Der Kerl war nicht allzu groß, hatte dunkelbraunes Haar, welches ihm hinten zu drei Zöpfen zusammengebunden war. Seine Haut war braun gebrannt und von Sonne und Wind gegerbt. Seine Augen waren blau mit einem leicht grünlichen Schimmer. Die dicke Robe, die er trug, war rot und vorne mit goldenen Knöpfen bestickt. Seine Stiefel waren aus dünnem Leder und boten ihm Halt auf dem Teil des umgefallenen Baumes, dem die Wurzel am nahesten war. Jetzt stemmte er die Hände in die Hüften, lachte erst schallend, doch wurde dann ernst und sein Ton leicht reizbar.
"Was ich will? Geld, Gold, Schmuck oder nur eure Kleider, alter Man!"
"Warum? Was willst du damit anfangen?"
Sendinior stützte sich herausfordernd auf den knolligen Teil seines Stabes.
"Wir sind Fahrende, Herr! Dieses Waldstück gehört uns und ich will Zoll!"
Nach einem amüsierten Lachen des Zauberers fühlte sich der junge Mann irgendwie im Nachteil:
"Was ist daran so  witzig? Oder wollt ihr es lieber mit meinem Messer aufnehmen?"

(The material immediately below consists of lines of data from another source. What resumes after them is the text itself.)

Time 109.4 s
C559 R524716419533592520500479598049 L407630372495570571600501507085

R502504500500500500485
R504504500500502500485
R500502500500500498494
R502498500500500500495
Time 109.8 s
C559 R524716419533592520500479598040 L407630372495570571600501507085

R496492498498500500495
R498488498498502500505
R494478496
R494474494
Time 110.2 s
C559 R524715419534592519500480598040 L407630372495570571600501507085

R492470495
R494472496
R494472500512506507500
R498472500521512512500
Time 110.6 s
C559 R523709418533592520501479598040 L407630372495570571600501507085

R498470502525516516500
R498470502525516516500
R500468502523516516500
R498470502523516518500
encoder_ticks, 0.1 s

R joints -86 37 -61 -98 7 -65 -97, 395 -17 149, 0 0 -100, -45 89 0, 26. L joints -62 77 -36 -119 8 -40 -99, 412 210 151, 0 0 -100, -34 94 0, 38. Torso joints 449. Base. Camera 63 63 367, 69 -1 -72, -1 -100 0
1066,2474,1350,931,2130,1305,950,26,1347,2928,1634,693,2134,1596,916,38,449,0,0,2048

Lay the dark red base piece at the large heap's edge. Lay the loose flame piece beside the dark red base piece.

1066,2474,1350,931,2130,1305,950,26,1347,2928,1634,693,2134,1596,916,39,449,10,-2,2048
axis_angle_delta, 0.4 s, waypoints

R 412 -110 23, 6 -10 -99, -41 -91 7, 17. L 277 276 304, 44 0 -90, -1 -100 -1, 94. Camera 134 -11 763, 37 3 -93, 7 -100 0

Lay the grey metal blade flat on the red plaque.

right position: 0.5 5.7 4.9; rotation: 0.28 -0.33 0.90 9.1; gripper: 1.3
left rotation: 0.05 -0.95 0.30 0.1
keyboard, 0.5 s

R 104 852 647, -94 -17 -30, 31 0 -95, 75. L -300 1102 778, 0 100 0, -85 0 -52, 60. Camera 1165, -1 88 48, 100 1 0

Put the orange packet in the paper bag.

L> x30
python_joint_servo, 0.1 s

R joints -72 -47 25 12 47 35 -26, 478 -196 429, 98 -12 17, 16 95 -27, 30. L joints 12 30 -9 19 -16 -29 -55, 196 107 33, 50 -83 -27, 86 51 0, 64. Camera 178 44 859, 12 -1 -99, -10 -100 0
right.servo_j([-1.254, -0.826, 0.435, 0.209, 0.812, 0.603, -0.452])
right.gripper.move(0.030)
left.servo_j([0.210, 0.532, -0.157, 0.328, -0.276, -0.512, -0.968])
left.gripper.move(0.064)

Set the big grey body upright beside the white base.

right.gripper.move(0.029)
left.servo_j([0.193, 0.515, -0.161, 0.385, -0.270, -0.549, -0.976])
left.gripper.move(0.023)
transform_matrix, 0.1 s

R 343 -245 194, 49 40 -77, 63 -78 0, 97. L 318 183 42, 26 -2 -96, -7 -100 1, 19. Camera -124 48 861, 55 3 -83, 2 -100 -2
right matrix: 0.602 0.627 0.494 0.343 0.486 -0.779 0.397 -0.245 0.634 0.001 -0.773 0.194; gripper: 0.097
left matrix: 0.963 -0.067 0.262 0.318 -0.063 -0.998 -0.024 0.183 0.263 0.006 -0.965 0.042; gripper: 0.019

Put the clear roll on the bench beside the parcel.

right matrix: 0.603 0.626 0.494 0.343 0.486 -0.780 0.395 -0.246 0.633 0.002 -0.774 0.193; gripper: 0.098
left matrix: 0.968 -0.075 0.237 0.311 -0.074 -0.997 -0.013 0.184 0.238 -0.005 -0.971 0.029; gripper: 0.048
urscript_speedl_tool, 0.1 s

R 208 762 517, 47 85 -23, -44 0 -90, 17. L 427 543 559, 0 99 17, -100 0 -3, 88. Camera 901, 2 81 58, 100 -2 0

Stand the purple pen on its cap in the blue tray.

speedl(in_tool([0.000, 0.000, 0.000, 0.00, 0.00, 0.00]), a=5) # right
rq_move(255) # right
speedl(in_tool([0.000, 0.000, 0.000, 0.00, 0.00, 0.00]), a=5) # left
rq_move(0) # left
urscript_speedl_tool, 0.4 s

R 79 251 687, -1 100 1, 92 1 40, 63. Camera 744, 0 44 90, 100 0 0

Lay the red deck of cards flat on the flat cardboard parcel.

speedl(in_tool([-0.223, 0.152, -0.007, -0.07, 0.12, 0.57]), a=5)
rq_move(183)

Er zückte eine schnelle Klinge, die er dem Zauberer entgegen und unters Kinn halten wollte, doch dieser schlug mit seinem Stab gegen die Beine des Fahrenden und er rutschte auf dem glitschigen Stamm aus. Mit einem Aufschrei der Wut und Verzweiflung, warf er die Arme in die Luft und krachte dann in den nassen, grauen Sand, über welchen manchmal das Wasser schlug.
"Man sollte sich nicht darauf stellen!", sagte Sendinior und klopfte gegen die mit Wasser vollgesogene Oberfläche der umgefallenen Linde. 
"Wie ist euer Name, alter Mann?"
Der Druide machte eine kleine Verbeugung , wobei sein langes Haar ihm ins Gesicht fiel und sagte feierlich als der den großen Schlapphut lupfte:
"Sendinior Allagan, letzter der oberen Druiden und der alten Welt, stets zu diensten."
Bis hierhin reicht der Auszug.